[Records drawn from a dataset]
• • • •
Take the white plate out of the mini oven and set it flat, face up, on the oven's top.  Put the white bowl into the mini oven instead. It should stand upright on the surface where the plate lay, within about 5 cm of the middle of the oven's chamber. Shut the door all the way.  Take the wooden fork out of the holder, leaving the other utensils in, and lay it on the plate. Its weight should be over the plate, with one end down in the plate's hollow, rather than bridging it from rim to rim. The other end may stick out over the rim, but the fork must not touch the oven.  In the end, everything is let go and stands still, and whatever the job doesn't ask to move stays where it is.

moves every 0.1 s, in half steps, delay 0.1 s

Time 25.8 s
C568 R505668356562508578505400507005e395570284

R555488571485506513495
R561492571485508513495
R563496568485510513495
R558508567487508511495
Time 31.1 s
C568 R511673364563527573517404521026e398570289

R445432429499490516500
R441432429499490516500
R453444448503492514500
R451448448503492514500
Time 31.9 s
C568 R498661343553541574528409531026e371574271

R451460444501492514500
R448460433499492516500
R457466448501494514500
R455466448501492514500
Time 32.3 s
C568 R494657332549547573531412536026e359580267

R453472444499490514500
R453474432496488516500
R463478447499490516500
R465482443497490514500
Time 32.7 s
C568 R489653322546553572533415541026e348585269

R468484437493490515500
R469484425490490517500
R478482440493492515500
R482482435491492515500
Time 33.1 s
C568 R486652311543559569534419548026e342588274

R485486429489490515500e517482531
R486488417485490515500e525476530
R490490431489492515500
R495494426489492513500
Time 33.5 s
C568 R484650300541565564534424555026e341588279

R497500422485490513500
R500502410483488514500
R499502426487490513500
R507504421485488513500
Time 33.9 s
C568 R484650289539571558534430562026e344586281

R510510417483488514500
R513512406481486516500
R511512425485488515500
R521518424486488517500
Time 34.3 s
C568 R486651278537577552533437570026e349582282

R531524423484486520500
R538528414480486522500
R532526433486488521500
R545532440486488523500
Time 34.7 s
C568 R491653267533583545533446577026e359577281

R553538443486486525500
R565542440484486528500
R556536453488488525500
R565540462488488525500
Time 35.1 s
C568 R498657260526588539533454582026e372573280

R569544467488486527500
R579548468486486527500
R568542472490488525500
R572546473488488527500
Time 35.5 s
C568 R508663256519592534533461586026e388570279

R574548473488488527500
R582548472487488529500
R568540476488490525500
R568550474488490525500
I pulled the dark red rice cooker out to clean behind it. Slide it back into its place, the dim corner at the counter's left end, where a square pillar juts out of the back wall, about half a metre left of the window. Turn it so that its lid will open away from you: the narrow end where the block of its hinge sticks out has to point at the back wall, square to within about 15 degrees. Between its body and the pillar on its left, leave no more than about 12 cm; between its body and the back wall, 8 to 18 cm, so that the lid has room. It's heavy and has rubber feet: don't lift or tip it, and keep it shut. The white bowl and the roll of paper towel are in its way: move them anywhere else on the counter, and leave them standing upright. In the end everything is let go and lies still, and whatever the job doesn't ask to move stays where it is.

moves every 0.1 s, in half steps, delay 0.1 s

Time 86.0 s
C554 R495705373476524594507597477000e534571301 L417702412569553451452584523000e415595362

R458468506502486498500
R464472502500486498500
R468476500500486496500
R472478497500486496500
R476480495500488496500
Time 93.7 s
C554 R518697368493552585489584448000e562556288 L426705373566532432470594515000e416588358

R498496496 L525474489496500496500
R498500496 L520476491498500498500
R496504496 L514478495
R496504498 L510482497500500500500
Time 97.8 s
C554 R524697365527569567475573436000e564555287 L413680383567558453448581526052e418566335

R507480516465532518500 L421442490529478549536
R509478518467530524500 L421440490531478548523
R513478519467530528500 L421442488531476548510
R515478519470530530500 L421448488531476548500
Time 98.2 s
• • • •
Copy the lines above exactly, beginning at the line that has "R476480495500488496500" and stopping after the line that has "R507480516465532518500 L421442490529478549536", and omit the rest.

R476480495500488496500
Time 93.7 s
C554 R518697368493552585489584448000e562556288 L426705373566532432470594515000e416588358

R498496496 L525474489496500496500
R498500496 L520476491498500498500
R496504496 L514478495
R496504498 L510482497500500500500
Time 97.8 s
C554 R524697365527569567475573436000e564555287 L413680383567558453448581526052e418566335

R507480516465532518500 L421442490529478549536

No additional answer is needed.